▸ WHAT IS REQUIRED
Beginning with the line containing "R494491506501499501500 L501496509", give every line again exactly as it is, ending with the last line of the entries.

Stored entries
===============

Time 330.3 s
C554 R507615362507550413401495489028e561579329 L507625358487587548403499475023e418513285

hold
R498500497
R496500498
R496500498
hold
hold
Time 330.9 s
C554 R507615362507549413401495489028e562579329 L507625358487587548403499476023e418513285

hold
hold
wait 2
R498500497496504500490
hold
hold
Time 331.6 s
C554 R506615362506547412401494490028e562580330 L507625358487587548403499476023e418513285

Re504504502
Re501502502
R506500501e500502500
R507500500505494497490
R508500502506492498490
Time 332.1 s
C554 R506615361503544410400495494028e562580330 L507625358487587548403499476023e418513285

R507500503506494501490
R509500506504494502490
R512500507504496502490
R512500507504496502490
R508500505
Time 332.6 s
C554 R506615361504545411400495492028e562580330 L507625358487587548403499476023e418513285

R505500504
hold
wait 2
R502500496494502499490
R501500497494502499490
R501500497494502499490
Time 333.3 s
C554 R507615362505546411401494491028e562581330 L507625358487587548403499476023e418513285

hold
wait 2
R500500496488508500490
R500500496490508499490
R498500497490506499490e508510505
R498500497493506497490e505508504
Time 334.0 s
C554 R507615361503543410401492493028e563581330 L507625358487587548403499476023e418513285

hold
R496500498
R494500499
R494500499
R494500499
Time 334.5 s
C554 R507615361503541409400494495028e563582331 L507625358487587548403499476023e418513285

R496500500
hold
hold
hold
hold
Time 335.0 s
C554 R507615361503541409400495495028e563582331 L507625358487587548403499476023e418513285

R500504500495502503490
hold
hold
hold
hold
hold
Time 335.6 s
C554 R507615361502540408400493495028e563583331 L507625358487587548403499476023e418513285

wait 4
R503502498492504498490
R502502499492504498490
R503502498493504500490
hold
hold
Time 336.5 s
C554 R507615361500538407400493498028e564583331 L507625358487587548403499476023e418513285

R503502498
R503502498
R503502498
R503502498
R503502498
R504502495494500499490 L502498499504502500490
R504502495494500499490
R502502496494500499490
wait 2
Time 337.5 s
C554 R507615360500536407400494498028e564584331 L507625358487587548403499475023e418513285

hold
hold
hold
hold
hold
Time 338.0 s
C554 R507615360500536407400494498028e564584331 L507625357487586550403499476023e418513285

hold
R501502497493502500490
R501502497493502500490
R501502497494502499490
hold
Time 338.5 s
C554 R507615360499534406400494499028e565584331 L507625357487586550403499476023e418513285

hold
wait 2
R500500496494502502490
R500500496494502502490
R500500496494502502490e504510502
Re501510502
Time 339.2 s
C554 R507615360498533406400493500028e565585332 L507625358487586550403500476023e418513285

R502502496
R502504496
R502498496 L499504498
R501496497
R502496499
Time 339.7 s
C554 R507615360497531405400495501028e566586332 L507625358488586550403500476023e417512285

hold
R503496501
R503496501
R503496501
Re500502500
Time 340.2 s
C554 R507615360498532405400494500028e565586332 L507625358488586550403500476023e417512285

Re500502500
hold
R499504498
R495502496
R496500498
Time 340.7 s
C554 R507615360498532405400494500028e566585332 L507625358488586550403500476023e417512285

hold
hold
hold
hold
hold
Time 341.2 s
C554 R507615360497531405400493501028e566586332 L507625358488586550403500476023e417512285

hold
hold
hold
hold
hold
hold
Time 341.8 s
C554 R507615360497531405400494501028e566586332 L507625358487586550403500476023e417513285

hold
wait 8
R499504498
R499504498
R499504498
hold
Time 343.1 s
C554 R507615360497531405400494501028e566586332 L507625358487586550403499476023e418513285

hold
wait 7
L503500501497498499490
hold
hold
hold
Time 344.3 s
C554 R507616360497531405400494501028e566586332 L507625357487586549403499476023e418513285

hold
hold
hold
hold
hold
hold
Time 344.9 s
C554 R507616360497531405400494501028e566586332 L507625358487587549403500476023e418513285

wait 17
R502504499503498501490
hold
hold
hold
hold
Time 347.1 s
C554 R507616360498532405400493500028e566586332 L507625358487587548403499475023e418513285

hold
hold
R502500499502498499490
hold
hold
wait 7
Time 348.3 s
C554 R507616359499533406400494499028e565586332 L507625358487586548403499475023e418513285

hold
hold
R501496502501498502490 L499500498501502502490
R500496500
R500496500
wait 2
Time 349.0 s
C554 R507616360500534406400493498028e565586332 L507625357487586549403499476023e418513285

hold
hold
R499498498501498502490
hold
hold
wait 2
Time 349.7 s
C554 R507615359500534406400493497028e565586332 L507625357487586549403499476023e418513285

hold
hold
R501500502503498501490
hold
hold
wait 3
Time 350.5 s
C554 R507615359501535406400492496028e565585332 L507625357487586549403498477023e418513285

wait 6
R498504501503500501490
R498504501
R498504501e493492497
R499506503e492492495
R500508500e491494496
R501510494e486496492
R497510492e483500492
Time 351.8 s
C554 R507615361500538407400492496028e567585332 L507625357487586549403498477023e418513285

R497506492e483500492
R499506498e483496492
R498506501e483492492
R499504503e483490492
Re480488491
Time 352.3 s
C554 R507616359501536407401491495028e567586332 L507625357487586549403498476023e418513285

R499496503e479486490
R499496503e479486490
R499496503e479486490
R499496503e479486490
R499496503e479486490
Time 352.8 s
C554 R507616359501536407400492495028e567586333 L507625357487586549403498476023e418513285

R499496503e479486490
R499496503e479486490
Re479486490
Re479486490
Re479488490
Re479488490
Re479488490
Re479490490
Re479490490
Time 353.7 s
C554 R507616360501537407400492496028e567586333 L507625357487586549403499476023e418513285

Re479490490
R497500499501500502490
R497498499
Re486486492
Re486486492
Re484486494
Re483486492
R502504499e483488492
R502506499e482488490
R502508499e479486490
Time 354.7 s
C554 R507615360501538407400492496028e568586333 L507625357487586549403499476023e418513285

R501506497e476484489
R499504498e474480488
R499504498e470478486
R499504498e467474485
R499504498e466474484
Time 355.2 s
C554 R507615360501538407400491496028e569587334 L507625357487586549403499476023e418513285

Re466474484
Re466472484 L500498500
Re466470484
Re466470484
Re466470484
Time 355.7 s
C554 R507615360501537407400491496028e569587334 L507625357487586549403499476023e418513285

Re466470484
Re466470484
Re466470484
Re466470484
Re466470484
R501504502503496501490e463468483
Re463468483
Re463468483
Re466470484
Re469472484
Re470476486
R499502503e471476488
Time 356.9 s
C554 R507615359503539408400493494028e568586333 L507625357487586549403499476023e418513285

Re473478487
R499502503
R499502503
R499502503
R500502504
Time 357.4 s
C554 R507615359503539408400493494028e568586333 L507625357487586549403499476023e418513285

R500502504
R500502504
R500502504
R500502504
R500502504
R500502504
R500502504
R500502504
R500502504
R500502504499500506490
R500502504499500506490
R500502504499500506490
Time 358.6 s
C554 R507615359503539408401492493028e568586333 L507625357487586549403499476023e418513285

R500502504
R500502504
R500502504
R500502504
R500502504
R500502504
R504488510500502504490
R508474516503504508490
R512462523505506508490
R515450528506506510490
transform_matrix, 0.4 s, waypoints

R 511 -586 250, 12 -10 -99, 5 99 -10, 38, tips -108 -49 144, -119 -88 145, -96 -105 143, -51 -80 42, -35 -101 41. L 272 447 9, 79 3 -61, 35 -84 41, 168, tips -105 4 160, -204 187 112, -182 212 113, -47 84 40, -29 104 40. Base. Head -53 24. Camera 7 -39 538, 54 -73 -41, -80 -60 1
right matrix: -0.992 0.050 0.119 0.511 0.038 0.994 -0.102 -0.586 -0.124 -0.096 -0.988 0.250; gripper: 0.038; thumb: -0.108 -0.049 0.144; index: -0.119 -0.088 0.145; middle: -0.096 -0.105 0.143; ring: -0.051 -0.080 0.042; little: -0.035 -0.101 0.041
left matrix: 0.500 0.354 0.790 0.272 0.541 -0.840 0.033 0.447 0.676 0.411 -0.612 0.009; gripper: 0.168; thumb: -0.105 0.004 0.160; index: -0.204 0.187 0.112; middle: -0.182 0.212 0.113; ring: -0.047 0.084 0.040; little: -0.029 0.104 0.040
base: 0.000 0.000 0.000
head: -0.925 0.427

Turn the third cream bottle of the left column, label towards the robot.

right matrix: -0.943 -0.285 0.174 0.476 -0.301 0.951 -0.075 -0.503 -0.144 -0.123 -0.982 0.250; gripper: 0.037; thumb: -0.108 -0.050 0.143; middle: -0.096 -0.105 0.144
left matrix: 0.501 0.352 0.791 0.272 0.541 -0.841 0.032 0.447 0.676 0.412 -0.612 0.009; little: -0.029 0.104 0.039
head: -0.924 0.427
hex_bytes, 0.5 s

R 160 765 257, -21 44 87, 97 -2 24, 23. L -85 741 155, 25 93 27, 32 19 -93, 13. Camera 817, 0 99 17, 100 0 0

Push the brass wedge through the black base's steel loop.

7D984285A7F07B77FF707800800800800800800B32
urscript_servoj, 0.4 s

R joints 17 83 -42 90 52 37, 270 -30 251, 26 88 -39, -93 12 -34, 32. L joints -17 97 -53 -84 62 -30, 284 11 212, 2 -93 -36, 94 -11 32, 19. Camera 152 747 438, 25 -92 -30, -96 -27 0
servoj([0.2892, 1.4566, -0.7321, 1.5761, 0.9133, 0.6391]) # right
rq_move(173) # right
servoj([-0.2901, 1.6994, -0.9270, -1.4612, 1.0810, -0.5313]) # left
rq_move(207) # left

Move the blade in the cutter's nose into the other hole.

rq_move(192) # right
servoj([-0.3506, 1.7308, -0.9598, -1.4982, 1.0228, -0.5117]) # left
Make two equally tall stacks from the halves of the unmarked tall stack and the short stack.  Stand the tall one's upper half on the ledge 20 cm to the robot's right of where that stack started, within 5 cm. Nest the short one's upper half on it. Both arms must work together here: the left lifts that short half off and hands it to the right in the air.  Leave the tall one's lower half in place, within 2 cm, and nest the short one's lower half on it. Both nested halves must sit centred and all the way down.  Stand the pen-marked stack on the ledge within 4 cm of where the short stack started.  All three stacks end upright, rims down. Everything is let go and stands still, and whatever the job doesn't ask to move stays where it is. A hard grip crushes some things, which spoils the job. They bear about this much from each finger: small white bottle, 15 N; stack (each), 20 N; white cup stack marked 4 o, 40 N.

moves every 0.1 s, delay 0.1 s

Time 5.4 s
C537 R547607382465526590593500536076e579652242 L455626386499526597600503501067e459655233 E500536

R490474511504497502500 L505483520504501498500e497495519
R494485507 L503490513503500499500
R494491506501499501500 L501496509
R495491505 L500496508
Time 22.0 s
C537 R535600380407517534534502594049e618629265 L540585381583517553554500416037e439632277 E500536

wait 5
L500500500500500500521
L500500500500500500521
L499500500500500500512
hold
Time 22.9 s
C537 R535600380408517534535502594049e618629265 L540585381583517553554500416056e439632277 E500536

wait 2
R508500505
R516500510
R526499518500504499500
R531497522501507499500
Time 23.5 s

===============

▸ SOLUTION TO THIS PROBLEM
R494491506501499501500 L501496509
R495491505 L500496508
Time 22.0 s
C537 R535600380407517534534502594049e618629265 L540585381583517553554500416037e439632277 E500536

wait 5
L500500500500500500521
L500500500500500500521
L499500500500500500512
hold
Time 22.9 s
C537 R535600380408517534535502594049e618629265 L540585381583517553554500416056e439632277 E500536

wait 2
R508500505
R516500510
R526499518500504499500
R531497522501507499500
Time 23.5 s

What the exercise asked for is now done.